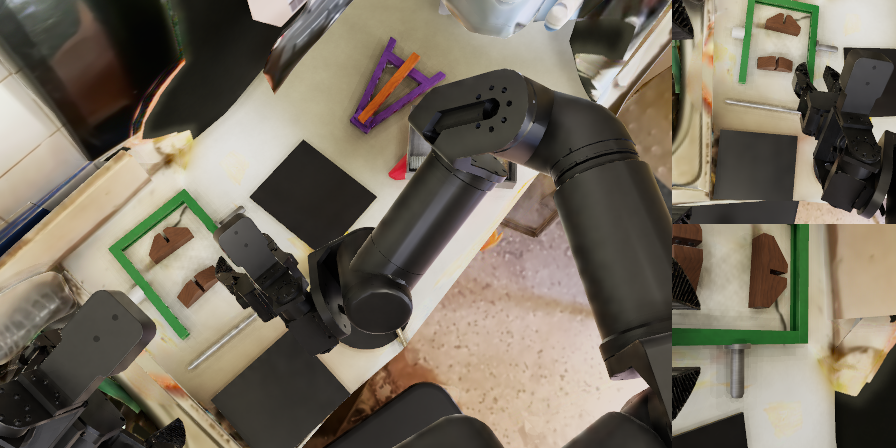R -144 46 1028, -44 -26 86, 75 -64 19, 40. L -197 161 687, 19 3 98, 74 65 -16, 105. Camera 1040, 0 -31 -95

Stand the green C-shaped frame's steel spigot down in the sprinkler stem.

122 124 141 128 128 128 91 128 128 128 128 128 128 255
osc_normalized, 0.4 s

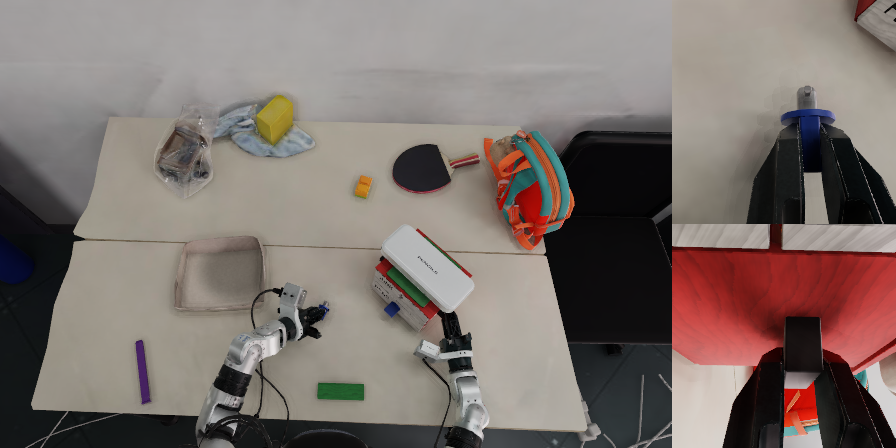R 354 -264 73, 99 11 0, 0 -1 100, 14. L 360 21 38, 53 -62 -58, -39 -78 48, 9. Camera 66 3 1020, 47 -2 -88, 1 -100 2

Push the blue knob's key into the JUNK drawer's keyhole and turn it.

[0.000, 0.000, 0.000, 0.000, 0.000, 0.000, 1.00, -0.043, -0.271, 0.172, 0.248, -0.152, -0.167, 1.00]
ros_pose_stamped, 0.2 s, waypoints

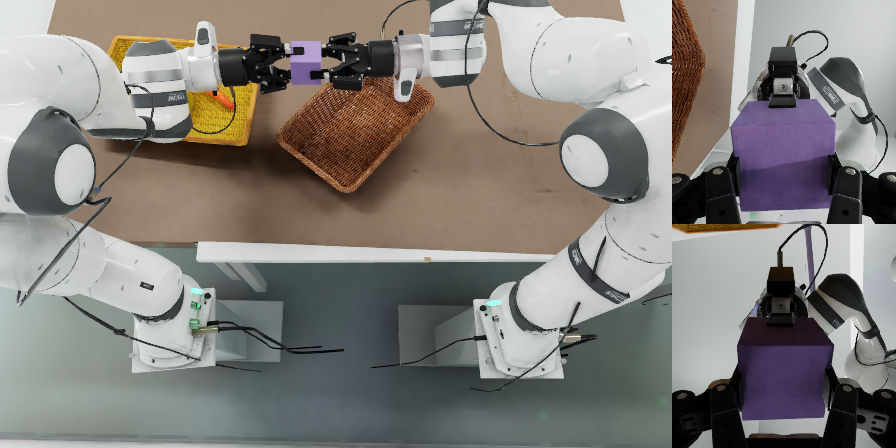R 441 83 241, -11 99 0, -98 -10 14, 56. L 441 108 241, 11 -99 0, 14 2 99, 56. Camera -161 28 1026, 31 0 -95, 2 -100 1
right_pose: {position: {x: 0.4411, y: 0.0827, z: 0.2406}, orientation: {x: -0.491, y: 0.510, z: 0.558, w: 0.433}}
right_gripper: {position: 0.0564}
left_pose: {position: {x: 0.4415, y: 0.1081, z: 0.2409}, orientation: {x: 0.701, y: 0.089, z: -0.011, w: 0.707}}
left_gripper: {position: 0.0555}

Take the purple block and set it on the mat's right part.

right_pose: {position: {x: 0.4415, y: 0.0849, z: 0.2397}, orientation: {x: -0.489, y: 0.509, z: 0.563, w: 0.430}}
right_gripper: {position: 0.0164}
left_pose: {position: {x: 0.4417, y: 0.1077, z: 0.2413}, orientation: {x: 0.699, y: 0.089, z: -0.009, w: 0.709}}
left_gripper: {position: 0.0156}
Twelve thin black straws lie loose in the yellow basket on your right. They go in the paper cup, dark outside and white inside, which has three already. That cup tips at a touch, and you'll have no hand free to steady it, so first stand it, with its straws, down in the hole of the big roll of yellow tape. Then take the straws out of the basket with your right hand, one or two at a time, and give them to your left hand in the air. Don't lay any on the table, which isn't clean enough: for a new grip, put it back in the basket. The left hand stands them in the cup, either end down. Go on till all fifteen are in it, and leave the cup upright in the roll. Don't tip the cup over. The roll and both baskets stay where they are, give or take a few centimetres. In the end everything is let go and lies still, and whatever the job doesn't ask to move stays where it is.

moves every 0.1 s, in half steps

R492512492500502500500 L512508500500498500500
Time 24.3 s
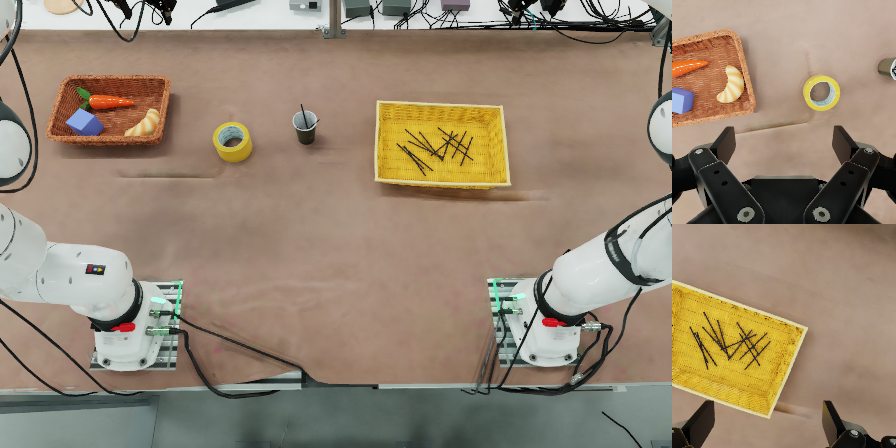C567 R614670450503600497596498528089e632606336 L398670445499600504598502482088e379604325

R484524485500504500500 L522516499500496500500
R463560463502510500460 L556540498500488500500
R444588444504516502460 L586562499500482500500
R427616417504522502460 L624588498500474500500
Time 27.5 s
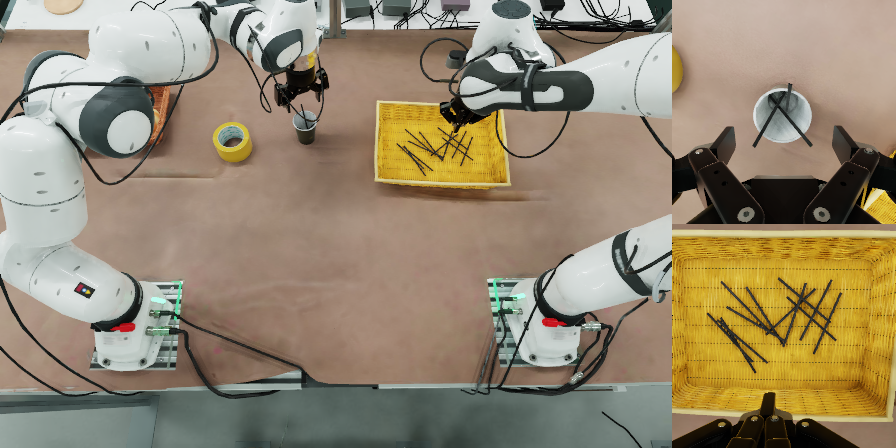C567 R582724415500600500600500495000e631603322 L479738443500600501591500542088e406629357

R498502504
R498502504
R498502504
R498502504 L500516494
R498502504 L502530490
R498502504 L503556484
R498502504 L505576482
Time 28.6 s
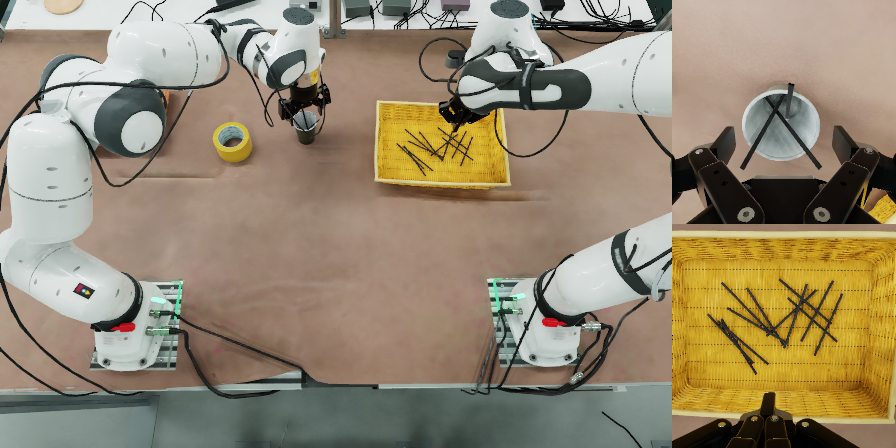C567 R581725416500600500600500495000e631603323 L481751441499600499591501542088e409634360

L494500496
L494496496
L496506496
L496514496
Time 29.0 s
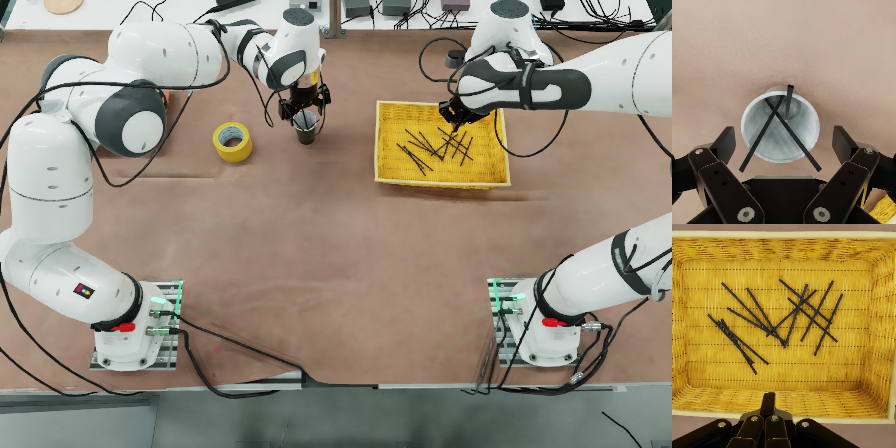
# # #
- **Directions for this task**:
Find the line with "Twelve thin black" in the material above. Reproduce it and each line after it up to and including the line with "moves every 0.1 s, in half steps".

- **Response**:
Twelve thin black straws lie loose in the yellow basket on your right. They go in the paper cup, dark outside and white inside, which has three already. That cup tips at a touch, and you'll have no hand free to steady it, so first stand it, with its straws, down in the hole of the big roll of yellow tape. Then take the straws out of the basket with your right hand, one or two at a time, and give them to your left hand in the air. Don't lay any on the table, which isn't clean enough: for a new grip, put it back in the basket. The left hand stands them in the cup, either end down. Go on till all fifteen are in it, and leave the cup upright in the roll. Don't tip the cup over. The roll and both baskets stay where they are, give or take a few centimetres. In the end everything is let go and lies still, and whatever the job doesn't ask to move stays where it is.

moves every 0.1 s, in half steps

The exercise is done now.